Ale wtedy wybiegłam z pokoju.
- Ja nie...! - tylko to
powiedział, gdy wybiegałam.
Z pokoju Shauny słyszałam
jeszcze ich rozmowę.
- Powiedziałem coś nie tak?
- spytał.
- Jakbyś ty się w ostatnim
czasie martwił o innych – odparła zgryźliwie Shauna. - Corin
poprostu dużo przeszła w ostatnim czasie. Chyba musisz już iść –
dodała.
Potem usłyszałam już tylko
zamykane drzwi. Weszłam do łazienki. Zmyłam z twarzy makijaż.
Potem weszłam pod prysznic, pozbyłam się samoopalacza i umyłam
włosy. Owinęłam się ręcznikiem i przebrałam, w ubrania, które
leżały pod ręką. Chyba wczorajsze. Wysuszyłam włosy i stanęłam
przed lustrem. Stwierdziłam, że kupiłyśmy beznadziejną farbę,
bo moje włosy po jednym myciu były spowrotem czarne jak węgiel.
Westchnęłam. Co z tego, że wyglądam jak wcześniej, skoro i tak
nie będę mogła z nikim porozmawiać jako ja. Oprócz Shauny.

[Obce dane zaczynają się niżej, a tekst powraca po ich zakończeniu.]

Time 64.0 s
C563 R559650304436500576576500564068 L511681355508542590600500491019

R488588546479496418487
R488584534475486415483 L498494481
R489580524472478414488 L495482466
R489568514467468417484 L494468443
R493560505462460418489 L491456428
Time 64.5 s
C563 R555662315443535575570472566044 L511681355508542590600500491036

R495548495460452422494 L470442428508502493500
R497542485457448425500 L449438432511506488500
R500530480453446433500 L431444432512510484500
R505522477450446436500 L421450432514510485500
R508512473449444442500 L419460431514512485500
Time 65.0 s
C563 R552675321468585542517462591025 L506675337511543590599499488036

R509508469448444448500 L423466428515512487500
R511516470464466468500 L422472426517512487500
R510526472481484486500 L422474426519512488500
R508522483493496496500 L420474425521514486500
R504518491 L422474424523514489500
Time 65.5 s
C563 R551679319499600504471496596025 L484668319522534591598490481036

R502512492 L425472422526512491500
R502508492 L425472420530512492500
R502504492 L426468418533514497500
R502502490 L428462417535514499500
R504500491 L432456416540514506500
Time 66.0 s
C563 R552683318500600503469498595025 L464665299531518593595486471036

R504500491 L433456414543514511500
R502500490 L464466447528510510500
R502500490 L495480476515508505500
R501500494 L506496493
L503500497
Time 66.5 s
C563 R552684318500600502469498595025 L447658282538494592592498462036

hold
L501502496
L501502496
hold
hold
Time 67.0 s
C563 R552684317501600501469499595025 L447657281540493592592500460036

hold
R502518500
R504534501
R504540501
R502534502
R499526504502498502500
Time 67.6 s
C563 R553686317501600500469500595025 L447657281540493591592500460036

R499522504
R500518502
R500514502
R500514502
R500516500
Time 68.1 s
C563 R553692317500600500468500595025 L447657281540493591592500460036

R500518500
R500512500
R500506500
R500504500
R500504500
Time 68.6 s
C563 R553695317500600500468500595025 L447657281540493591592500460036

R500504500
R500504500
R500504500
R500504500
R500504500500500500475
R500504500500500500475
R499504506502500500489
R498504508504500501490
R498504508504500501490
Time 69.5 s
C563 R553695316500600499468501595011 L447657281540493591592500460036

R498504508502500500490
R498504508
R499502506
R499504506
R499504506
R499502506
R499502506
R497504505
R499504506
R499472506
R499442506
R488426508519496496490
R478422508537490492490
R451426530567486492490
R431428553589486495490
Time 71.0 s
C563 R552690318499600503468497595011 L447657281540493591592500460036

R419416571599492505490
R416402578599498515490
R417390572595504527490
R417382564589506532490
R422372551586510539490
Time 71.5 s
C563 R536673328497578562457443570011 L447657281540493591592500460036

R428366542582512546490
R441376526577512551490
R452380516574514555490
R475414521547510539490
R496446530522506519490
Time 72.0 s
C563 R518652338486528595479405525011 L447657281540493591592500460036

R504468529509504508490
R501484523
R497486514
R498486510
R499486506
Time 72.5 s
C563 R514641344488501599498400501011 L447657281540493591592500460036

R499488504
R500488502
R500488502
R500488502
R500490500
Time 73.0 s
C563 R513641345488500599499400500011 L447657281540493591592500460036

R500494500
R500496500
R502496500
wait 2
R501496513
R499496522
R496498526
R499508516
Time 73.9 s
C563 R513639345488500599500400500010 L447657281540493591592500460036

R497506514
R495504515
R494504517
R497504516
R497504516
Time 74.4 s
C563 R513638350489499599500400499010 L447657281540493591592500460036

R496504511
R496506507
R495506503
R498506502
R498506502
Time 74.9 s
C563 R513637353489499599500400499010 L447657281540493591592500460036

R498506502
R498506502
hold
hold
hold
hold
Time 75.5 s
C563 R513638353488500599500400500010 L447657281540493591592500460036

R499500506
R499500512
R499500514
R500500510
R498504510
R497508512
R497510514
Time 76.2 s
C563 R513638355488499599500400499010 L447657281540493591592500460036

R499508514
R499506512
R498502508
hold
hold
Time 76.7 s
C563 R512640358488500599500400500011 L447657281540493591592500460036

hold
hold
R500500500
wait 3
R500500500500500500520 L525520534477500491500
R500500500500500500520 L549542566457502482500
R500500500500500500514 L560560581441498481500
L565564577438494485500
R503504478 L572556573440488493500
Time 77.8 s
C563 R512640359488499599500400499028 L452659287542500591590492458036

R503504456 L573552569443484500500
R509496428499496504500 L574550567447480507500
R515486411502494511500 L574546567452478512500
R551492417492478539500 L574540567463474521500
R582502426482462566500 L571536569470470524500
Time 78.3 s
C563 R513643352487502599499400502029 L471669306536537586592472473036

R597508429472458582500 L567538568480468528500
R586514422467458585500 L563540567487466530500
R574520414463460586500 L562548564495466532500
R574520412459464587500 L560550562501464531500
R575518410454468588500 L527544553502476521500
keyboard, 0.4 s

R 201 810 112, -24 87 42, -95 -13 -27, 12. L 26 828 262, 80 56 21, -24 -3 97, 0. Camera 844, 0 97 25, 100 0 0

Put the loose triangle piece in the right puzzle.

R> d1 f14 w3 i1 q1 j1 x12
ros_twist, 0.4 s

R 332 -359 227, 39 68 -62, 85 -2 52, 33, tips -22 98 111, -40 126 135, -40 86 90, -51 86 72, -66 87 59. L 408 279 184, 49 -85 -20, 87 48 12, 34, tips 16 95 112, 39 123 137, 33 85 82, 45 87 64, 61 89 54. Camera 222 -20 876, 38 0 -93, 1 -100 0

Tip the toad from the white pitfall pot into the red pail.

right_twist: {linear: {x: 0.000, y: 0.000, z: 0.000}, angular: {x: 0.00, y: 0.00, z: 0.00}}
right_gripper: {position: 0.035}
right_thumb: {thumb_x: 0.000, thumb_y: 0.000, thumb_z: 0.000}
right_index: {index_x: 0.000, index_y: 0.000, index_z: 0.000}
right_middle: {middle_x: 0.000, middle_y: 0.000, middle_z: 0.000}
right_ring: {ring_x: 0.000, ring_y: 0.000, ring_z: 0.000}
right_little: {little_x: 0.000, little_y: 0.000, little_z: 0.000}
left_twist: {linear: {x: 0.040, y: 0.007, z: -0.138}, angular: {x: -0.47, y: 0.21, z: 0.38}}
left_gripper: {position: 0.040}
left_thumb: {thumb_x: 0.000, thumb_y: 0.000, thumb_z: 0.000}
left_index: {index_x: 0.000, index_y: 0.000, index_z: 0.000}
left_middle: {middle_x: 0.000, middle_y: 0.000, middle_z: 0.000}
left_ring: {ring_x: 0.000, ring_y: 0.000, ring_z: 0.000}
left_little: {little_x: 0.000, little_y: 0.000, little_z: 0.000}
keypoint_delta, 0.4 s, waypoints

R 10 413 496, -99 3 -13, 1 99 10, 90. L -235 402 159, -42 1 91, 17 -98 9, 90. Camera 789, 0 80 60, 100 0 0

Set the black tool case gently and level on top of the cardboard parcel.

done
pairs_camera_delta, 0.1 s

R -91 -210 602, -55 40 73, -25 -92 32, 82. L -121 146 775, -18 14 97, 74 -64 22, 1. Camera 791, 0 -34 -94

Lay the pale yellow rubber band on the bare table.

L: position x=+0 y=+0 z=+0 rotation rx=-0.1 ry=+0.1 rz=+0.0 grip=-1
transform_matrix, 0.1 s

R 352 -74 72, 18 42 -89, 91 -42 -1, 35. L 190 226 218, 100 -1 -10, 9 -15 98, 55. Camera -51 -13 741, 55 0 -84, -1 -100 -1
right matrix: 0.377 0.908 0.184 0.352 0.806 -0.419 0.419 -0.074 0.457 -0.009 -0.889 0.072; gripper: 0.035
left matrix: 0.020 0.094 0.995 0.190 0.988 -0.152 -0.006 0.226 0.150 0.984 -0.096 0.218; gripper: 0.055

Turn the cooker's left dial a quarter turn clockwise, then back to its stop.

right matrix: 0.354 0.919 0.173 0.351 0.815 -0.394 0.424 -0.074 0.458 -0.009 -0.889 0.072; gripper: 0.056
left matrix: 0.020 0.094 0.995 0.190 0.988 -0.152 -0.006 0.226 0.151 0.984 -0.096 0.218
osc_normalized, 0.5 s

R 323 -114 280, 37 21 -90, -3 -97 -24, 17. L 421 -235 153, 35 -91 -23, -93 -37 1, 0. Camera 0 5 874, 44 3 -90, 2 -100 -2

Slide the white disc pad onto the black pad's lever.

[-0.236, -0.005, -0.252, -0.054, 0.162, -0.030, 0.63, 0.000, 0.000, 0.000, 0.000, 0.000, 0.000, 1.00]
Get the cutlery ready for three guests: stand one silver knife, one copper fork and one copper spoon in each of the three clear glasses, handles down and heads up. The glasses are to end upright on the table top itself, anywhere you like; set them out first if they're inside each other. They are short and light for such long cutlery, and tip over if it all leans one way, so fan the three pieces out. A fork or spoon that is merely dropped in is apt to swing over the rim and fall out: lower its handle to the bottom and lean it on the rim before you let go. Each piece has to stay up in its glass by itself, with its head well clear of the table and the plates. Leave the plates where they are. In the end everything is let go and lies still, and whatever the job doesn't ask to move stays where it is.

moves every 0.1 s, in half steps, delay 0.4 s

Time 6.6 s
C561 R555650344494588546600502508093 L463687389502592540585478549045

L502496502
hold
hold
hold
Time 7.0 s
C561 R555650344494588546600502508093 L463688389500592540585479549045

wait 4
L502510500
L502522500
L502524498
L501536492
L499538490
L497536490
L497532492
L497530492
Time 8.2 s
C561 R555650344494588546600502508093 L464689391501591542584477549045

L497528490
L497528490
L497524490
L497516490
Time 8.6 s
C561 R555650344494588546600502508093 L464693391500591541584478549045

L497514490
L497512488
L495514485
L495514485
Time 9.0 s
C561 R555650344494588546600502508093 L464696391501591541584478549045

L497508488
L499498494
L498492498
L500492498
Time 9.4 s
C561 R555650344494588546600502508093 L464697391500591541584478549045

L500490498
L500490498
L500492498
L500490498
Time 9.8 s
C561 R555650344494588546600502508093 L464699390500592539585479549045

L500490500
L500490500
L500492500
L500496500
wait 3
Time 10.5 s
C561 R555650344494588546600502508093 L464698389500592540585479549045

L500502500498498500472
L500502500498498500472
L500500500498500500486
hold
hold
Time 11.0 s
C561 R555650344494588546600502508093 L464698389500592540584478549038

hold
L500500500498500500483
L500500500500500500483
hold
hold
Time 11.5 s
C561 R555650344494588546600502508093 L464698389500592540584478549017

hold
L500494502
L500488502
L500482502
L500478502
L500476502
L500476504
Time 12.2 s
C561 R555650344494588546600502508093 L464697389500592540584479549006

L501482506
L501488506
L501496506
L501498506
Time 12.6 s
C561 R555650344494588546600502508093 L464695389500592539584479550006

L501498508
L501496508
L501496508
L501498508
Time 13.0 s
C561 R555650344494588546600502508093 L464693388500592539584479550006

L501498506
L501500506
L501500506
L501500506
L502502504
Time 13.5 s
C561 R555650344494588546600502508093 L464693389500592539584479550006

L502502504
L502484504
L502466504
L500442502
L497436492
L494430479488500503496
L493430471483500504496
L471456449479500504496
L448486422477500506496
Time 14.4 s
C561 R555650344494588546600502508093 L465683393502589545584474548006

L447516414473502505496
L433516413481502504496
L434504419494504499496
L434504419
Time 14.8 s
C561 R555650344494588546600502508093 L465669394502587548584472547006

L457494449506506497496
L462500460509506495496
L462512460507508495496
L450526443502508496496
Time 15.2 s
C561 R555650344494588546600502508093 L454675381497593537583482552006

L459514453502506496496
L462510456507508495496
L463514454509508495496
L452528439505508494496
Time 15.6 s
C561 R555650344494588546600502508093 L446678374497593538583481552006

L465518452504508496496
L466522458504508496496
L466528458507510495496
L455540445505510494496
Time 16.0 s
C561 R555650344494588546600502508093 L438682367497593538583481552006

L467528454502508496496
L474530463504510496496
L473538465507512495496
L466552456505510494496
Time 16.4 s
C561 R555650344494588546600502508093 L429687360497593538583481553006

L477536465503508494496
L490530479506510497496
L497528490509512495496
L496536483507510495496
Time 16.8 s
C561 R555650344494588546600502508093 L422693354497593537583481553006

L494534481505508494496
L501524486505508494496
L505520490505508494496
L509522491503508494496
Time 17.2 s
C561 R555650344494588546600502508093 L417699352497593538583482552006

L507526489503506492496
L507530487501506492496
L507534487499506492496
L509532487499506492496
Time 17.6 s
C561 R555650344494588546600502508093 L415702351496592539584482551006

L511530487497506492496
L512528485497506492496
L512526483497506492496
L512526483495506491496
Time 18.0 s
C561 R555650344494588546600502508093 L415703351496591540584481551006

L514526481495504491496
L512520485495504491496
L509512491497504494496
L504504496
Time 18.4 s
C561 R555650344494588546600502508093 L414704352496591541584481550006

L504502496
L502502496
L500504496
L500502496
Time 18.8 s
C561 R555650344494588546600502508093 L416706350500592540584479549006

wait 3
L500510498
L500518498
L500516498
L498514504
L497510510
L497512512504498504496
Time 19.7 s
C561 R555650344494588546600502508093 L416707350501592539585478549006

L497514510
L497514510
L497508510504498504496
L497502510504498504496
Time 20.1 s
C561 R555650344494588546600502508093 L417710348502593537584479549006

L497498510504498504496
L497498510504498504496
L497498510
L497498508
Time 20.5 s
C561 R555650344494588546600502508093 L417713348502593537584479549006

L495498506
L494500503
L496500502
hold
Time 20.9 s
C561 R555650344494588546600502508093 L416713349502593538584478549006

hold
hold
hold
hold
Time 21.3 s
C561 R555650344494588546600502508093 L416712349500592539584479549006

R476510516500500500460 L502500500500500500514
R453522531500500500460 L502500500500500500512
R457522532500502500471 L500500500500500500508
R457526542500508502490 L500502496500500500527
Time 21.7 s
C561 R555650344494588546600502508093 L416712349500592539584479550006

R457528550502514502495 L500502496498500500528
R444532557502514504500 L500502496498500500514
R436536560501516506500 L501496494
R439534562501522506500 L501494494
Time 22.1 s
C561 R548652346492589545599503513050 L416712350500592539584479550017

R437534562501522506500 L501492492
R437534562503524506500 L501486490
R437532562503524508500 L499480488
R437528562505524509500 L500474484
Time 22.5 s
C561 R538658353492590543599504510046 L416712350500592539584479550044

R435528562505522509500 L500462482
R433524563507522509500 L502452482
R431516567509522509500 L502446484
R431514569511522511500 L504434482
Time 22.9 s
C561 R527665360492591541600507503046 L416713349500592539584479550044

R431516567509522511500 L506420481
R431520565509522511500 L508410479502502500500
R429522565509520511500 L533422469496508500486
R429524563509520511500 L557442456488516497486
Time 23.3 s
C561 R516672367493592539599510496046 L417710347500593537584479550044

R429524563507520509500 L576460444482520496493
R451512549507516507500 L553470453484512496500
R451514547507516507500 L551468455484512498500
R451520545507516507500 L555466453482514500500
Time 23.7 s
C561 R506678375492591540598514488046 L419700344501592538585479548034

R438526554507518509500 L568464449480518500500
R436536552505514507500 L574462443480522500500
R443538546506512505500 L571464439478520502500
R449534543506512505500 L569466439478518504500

Wróciłam do pokoju mojej przyjaciółki i wtuliłam twarz w
poduszkę. Zaczęłam szlochać. Przypomniały mi się słowa
kołysanki z dzieciństwa. Znałam ją od zawsze, ale na pewno nikt z
rodziny mi jej nie śpiewał.
- Zaśnij, ko-ochanie, bez
cie-ebie... k-księżyc nie wstanie.... - zaczęłam po cichu
śpiewać, między momentami, w których zanosiłam się szlochem. Z
kolejnymi słowami piosenki, uspokajałam się. - Wszyscy śpią-ą...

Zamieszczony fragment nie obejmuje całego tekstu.